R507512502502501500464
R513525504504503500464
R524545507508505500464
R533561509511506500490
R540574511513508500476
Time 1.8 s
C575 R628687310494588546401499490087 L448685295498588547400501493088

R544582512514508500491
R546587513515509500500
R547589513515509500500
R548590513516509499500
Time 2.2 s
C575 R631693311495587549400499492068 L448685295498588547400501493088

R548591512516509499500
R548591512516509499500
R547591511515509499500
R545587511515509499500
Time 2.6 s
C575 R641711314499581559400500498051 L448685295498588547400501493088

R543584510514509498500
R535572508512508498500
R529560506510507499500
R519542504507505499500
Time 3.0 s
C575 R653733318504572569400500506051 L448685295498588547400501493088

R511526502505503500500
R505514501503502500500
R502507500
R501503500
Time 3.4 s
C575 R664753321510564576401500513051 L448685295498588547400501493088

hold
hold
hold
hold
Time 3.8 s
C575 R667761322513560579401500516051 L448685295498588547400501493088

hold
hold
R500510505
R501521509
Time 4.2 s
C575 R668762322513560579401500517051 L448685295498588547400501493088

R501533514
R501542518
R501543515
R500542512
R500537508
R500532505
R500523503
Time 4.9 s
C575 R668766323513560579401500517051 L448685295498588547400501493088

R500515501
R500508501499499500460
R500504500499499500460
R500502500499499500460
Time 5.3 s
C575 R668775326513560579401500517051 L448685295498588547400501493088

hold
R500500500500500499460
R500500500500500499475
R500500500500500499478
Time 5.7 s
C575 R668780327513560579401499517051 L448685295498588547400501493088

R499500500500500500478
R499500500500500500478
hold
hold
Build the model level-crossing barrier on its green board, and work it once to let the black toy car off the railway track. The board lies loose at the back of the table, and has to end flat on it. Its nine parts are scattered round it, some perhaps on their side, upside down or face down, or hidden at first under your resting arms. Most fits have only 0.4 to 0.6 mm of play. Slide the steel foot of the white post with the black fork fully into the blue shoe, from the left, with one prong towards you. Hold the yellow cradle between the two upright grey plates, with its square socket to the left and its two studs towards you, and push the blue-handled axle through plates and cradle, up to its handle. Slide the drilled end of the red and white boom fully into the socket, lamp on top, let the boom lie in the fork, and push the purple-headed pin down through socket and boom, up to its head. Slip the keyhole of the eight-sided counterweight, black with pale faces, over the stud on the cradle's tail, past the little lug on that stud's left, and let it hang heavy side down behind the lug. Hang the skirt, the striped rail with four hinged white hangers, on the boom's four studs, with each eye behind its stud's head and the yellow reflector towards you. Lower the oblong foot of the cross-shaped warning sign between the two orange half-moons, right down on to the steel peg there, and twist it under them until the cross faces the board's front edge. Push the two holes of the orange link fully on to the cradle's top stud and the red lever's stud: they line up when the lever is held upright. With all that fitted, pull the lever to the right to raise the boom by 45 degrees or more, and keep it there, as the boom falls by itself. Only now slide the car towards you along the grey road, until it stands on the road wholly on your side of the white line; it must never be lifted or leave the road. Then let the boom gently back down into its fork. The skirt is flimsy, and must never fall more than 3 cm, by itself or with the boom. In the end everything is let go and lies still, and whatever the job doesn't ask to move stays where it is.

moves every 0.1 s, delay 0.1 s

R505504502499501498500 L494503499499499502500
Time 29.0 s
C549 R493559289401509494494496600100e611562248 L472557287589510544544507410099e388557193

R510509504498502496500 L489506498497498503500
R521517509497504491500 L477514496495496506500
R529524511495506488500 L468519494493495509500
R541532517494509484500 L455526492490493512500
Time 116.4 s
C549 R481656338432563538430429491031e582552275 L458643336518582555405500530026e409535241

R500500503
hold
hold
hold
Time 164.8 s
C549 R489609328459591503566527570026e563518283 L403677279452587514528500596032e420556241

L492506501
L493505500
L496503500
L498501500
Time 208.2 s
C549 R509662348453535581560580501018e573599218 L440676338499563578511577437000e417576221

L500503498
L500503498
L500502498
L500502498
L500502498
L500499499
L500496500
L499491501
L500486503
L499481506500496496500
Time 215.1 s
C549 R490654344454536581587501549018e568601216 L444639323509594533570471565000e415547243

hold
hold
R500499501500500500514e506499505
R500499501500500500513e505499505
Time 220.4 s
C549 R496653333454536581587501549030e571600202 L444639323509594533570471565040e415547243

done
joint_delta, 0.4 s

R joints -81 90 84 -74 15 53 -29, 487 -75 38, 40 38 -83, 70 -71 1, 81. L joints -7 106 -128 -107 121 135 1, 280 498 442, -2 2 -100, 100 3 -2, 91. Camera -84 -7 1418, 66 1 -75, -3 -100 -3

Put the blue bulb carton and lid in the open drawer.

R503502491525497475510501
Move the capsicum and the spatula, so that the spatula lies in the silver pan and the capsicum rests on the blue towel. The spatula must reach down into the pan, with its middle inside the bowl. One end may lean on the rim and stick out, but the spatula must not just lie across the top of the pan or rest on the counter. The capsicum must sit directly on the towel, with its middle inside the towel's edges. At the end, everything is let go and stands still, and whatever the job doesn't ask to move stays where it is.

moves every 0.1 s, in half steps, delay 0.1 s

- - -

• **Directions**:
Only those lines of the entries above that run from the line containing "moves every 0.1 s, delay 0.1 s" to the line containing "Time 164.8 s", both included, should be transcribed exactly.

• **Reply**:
moves every 0.1 s, delay 0.1 s

R505504502499501498500 L494503499499499502500
Time 29.0 s
C549 R493559289401509494494496600100e611562248 L472557287589510544544507410099e388557193

R510509504498502496500 L489506498497498503500
R521517509497504491500 L477514496495496506500
R529524511495506488500 L468519494493495509500
R541532517494509484500 L455526492490493512500
Time 116.4 s
C549 R481656338432563538430429491031e582552275 L458643336518582555405500530026e409535241

R500500503
hold
hold
hold
Time 164.8 s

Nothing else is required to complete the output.